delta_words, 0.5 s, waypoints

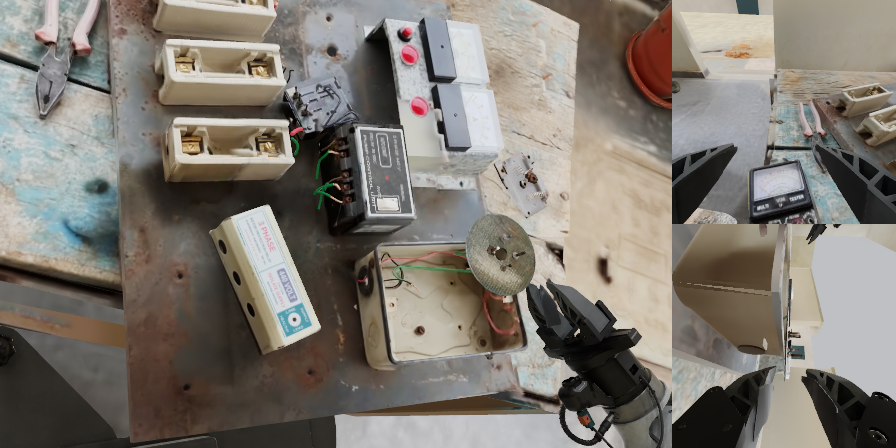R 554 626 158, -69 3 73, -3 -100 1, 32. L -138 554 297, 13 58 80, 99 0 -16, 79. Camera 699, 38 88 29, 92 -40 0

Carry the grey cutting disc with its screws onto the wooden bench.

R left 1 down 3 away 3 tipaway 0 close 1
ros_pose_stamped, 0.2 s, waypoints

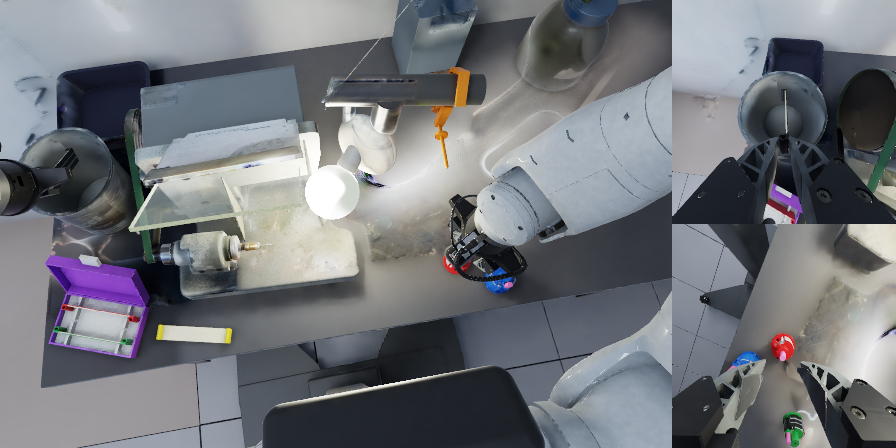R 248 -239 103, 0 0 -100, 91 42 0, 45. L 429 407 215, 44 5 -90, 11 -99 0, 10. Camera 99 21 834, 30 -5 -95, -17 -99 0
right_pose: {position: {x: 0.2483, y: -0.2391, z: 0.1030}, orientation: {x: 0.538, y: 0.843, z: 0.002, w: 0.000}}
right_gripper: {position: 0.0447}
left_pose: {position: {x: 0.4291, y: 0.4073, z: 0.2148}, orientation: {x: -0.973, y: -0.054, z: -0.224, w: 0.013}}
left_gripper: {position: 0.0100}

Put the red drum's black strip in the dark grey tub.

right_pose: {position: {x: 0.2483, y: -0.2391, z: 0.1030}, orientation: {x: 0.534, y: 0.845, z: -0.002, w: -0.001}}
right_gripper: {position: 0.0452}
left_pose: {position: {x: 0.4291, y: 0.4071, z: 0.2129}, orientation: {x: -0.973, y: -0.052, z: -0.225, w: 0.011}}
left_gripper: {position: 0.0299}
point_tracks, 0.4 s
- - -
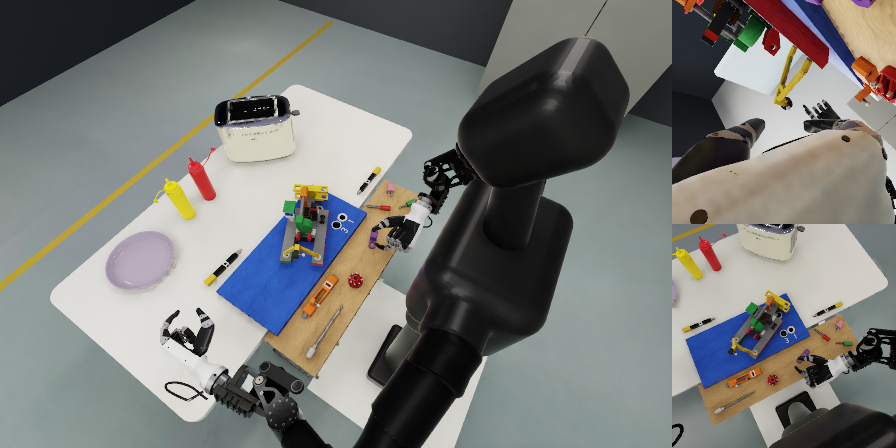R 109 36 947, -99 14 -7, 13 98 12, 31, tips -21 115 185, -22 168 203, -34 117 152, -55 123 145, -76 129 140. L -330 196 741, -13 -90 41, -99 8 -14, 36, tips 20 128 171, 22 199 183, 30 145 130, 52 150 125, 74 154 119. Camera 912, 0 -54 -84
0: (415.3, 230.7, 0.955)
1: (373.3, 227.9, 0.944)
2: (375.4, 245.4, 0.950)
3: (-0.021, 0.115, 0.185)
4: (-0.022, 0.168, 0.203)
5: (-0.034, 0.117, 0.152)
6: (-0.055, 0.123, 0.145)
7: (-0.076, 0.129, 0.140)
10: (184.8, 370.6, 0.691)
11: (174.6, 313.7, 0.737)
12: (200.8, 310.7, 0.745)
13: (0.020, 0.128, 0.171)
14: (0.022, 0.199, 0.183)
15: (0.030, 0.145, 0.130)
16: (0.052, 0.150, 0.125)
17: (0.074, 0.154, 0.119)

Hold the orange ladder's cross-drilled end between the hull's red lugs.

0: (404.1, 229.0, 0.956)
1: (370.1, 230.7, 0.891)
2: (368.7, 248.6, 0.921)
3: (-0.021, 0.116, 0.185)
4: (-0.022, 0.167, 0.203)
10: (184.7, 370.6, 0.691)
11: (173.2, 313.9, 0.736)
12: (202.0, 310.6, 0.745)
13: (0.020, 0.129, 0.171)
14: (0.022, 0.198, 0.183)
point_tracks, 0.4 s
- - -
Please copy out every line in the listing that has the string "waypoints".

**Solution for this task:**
delta_words, 0.5 s, waypoints
ros_pose_stamped, 0.2 s, waypoints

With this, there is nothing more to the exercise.